Davis Tees it Up
Maybe Greg Abbott will get his political test after all. And Wendy Davis will find out whether all the smart folks were too cautious or, well, smart.
Davis told reporters in Washington that she will either run for reelection to her state Senate seat in 2014 or for governor, probably against Abbott, the attorney general and the presumptive favorite in the GOP primary.
That narrows the choices and now she can explore — in speeches and appearances now underway in different cities around the U.S. — whether any Democrats with money are willing to invest in a Texas candidate.
In her National Press Club appearance, she also repeated her line that you can’t break through in politics until you break through. It’s the standard aspirational spin of a party out of power, and it will eventually be correct. No way John Tower could win, or Bill Clements, until they were a U.S. senator and a governor and the naysayers were silenced.
Rick Perry and Kay Bailey Hutchison get credit for breaking into the statewide jobs in 1990, but Clements was an incumbent governor and the junior senator at the time, Phil Gramm, was a Republican, too. Perry and Hutchison (and Gramm, too, that year) were survivors of the Clayton Williams collapse in the race for governor.
Even so, almost nobody thought they had an ice cube’s chance, and they went on to dominate — along with George W. Bush — the state’s politics for the next two decades.

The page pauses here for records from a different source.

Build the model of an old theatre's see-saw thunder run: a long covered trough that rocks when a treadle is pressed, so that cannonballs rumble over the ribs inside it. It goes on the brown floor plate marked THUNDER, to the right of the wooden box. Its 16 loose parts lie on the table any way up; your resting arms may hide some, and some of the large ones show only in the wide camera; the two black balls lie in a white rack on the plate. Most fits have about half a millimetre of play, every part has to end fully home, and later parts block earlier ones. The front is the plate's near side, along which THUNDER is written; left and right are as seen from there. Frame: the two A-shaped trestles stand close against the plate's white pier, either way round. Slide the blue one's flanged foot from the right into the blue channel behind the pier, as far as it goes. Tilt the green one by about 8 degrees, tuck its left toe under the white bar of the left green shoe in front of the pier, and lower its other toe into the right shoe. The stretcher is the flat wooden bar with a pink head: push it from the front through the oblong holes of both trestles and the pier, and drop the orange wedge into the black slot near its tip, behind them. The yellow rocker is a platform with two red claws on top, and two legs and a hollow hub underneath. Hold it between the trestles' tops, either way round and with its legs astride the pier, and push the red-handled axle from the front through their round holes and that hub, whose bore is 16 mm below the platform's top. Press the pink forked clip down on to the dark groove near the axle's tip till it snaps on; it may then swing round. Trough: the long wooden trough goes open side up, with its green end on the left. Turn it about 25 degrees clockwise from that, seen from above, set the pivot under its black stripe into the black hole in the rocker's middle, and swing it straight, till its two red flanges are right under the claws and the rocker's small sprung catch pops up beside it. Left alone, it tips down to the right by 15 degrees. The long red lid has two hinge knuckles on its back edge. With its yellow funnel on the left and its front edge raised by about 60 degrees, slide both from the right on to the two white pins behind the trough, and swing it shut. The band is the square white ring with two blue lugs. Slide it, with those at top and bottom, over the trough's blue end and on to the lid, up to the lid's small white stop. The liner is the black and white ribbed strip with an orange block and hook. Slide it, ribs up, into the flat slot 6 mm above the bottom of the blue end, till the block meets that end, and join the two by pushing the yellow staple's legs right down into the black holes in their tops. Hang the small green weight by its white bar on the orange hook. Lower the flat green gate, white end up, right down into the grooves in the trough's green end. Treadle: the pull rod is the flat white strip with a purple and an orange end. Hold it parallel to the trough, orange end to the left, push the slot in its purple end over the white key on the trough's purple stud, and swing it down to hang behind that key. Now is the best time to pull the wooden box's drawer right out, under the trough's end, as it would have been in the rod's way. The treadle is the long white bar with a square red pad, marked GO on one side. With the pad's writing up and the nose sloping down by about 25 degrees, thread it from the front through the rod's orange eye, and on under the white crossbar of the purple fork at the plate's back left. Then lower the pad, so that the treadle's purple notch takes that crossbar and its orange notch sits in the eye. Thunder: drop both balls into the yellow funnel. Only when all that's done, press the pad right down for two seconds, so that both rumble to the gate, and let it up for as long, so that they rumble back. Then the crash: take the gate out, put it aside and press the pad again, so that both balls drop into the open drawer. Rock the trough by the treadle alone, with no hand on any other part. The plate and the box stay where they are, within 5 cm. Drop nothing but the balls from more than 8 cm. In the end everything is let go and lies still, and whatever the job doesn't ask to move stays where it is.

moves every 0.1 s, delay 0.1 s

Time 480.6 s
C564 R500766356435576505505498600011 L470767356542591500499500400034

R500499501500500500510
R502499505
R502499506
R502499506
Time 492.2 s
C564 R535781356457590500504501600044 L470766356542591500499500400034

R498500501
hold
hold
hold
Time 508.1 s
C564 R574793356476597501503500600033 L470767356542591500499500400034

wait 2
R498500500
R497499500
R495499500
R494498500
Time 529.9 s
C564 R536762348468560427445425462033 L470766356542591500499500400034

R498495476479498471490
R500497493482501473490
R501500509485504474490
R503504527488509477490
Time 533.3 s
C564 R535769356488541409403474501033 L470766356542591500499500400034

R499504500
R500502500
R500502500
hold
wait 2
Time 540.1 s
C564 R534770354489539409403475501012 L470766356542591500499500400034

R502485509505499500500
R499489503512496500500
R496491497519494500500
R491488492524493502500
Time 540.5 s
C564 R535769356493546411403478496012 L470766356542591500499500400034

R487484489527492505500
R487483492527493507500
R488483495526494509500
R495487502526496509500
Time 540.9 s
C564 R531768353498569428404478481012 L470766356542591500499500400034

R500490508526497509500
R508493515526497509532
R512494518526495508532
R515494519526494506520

If the odds had been better, there would have been more — and different — candidates.
Now the Democrats are where they started, hoping they can get Davis or someone prominent to sign up and to attract others who might make it a ticket.
Conventional wisdom is that Davis will make the top race. If she doesn’t, Texas Democrats will have an empty statewide ballot and not much time to put something together.